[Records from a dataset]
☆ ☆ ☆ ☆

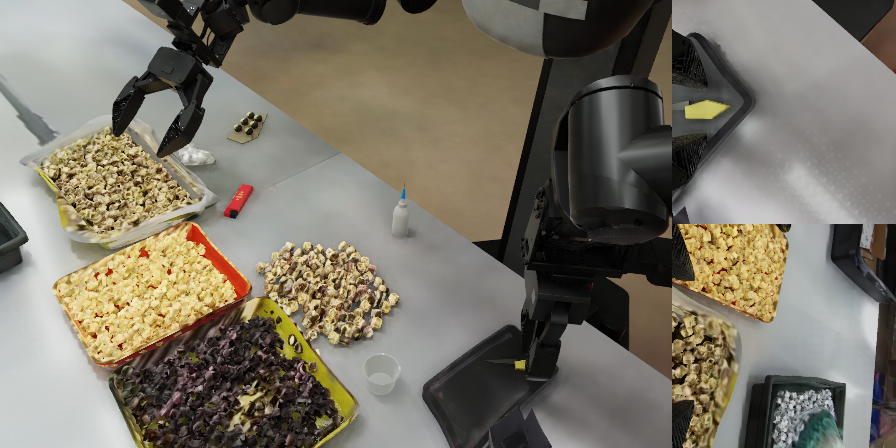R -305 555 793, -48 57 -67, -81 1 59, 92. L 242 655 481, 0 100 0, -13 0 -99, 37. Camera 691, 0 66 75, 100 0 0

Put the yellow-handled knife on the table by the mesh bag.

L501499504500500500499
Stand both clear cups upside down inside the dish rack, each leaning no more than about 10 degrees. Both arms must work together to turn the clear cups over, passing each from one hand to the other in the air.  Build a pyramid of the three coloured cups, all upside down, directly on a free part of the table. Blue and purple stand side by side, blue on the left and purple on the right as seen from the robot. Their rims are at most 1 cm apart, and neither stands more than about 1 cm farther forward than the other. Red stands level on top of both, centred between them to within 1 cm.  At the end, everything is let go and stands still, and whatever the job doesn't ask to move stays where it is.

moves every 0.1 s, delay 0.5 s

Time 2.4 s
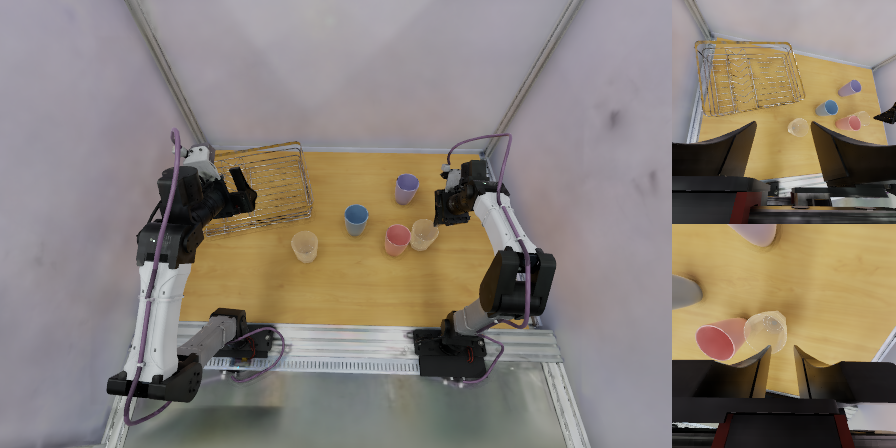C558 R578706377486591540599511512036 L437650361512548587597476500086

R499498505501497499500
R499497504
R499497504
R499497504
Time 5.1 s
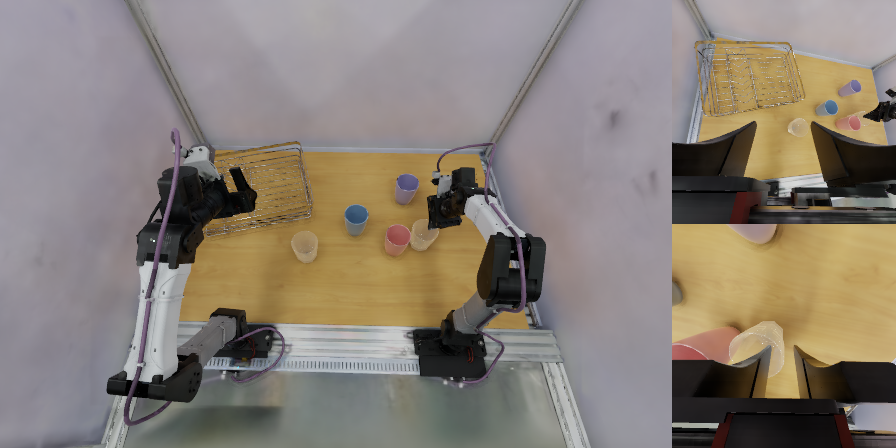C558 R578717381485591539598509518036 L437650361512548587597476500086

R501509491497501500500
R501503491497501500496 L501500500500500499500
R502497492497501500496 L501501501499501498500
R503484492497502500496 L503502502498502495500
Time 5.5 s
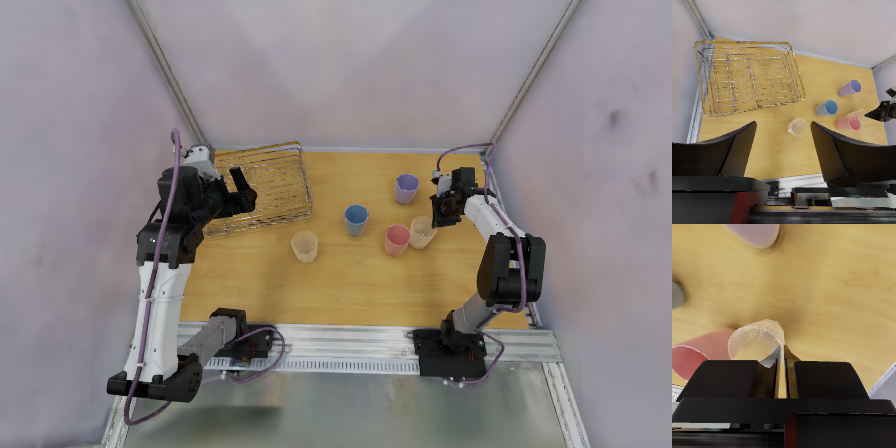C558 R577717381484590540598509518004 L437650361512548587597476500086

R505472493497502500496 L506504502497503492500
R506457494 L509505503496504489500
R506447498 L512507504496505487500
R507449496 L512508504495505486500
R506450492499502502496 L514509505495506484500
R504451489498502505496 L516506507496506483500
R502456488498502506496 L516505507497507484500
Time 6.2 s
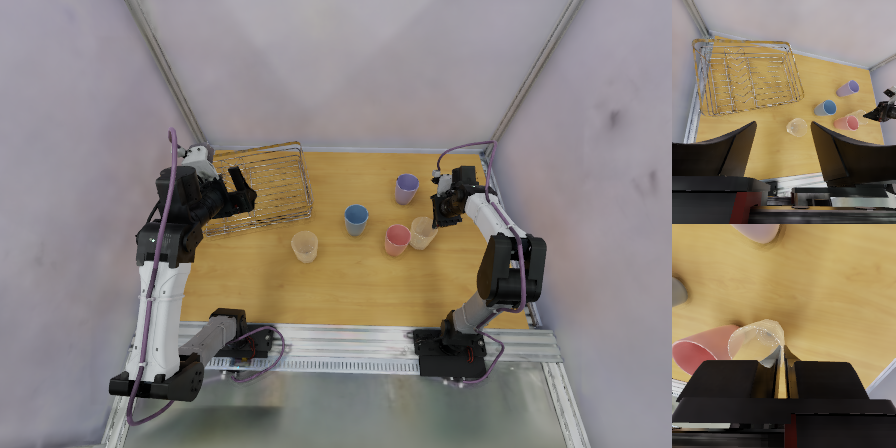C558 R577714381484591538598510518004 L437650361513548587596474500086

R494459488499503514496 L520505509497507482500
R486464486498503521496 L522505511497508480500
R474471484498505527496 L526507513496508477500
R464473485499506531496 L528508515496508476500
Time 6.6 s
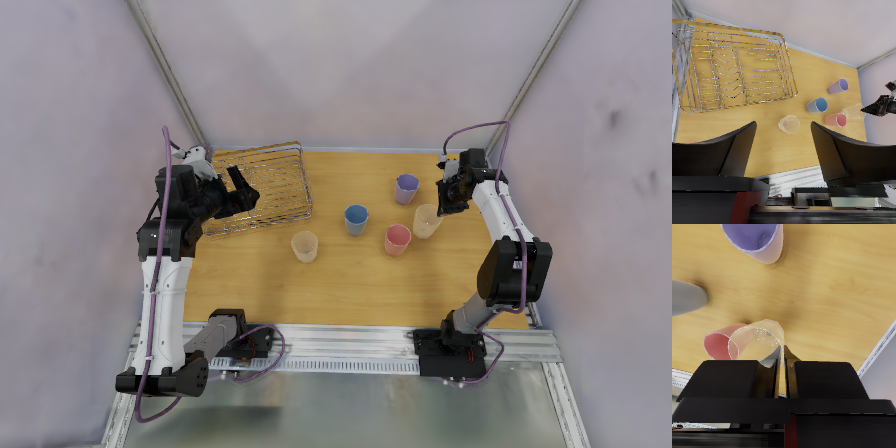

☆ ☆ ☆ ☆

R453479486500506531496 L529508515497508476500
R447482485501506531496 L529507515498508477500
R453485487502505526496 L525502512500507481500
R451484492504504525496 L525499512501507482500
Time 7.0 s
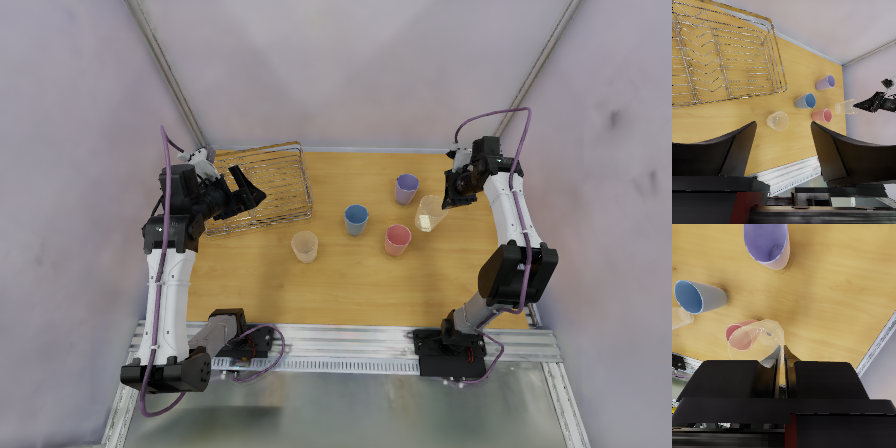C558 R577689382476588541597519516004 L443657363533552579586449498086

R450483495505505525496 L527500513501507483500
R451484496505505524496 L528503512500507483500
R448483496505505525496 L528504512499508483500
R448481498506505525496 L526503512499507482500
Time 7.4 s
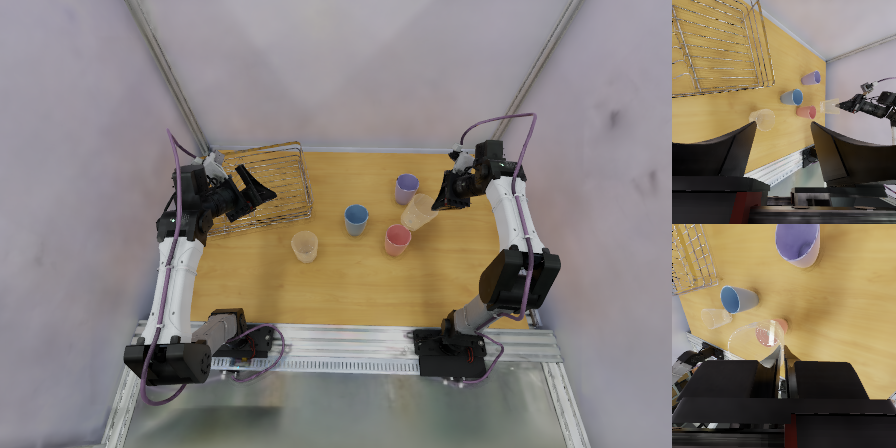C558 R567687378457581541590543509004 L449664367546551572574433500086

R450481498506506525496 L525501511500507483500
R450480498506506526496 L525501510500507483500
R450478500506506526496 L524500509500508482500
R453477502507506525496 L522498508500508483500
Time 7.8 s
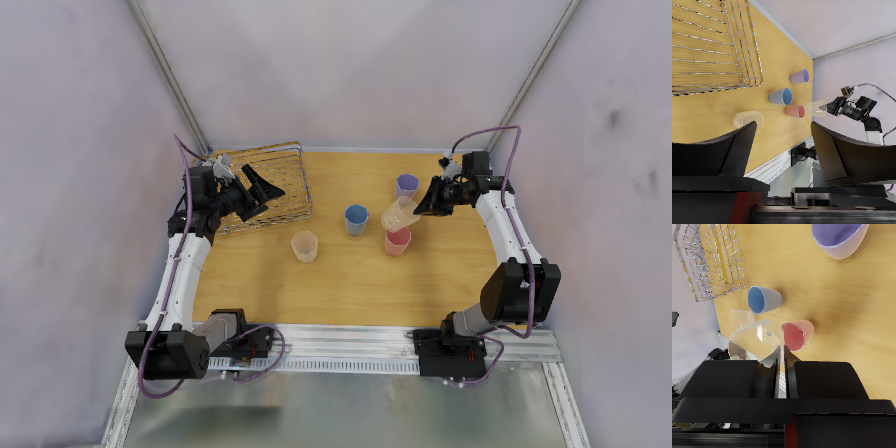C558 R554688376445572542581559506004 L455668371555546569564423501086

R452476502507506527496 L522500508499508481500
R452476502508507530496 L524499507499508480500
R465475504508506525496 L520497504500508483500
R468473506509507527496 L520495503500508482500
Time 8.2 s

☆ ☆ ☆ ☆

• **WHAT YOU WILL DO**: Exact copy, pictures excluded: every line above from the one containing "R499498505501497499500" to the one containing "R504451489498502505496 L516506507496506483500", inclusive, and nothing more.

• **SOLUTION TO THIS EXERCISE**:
R499498505501497499500
R499497504
R499497504
R499497504
Time 5.1 s
C558 R578717381485591539598509518036 L437650361512548587597476500086

R501509491497501500500
R501503491497501500496 L501500500500500499500
R502497492497501500496 L501501501499501498500
R503484492497502500496 L503502502498502495500
Time 5.5 s
C558 R577717381484590540598509518004 L437650361512548587597476500086

R505472493497502500496 L506504502497503492500
R506457494 L509505503496504489500
R506447498 L512507504496505487500
R507449496 L512508504495505486500
R506450492499502502496 L514509505495506484500
R504451489498502505496 L516506507496506483500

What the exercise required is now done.